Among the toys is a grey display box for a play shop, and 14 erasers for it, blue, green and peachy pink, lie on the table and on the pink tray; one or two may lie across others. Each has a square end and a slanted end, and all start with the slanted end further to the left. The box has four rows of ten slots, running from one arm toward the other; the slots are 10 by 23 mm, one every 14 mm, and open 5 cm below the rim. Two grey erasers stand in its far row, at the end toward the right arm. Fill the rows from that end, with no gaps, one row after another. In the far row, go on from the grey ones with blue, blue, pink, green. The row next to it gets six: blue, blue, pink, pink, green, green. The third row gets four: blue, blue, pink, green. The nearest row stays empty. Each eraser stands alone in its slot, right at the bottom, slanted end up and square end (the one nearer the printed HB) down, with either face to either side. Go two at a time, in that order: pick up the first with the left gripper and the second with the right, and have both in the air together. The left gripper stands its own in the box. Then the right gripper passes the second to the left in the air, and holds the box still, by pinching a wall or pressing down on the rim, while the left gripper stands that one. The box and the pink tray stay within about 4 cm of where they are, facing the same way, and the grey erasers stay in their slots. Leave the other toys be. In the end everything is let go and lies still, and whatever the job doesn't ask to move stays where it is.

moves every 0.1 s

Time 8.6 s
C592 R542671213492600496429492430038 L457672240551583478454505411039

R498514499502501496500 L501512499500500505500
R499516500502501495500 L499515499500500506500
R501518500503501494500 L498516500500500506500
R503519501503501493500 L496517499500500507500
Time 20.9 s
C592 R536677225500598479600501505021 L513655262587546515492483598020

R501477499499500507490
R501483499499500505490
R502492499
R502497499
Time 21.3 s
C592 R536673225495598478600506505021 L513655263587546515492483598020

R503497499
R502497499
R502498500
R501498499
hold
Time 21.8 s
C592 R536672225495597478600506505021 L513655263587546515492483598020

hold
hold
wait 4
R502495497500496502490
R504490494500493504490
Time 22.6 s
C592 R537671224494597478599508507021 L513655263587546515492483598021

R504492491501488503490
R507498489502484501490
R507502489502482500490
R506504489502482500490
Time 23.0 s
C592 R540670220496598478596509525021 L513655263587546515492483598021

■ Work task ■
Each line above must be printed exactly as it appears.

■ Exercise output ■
Among the toys is a grey display box for a play shop, and 14 erasers for it, blue, green and peachy pink, lie on the table and on the pink tray; one or two may lie across others. Each has a square end and a slanted end, and all start with the slanted end further to the left. The box has four rows of ten slots, running from one arm toward the other; the slots are 10 by 23 mm, one every 14 mm, and open 5 cm below the rim. Two grey erasers stand in its far row, at the end toward the right arm. Fill the rows from that end, with no gaps, one row after another. In the far row, go on from the grey ones with blue, blue, pink, green. The row next to it gets six: blue, blue, pink, pink, green, green. The third row gets four: blue, blue, pink, green. The nearest row stays empty. Each eraser stands alone in its slot, right at the bottom, slanted end up and square end (the one nearer the printed HB) down, with either face to either side. Go two at a time, in that order: pick up the first with the left gripper and the second with the right, and have both in the air together. The left gripper stands its own in the box. Then the right gripper passes the second to the left in the air, and holds the box still, by pinching a wall or pressing down on the rim, while the left gripper stands that one. The box and the pink tray stay within about 4 cm of where they are, facing the same way, and the grey erasers stay in their slots. Leave the other toys be. In the end everything is let go and lies still, and whatever the job doesn't ask to move stays where it is.

moves every 0.1 s

Time 8.6 s
C592 R542671213492600496429492430038 L457672240551583478454505411039

R498514499502501496500 L501512499500500505500
R499516500502501495500 L499515499500500506500
R501518500503501494500 L498516500500500506500
R503519501503501493500 L496517499500500507500
Time 20.9 s
C592 R536677225500598479600501505021 L513655262587546515492483598020

R501477499499500507490
R501483499499500505490
R502492499
R502497499
Time 21.3 s
C592 R536673225495598478600506505021 L513655263587546515492483598020

R503497499
R502497499
R502498500
R501498499
hold
Time 21.8 s
C592 R536672225495597478600506505021 L513655263587546515492483598020

hold
hold
wait 4
R502495497500496502490
R504490494500493504490
Time 22.6 s
C592 R537671224494597478599508507021 L513655263587546515492483598021

R504492491501488503490
R507498489502484501490
R507502489502482500490
R506504489502482500490
Time 23.0 s
C592 R540670220496598478596509525021 L513655263587546515492483598021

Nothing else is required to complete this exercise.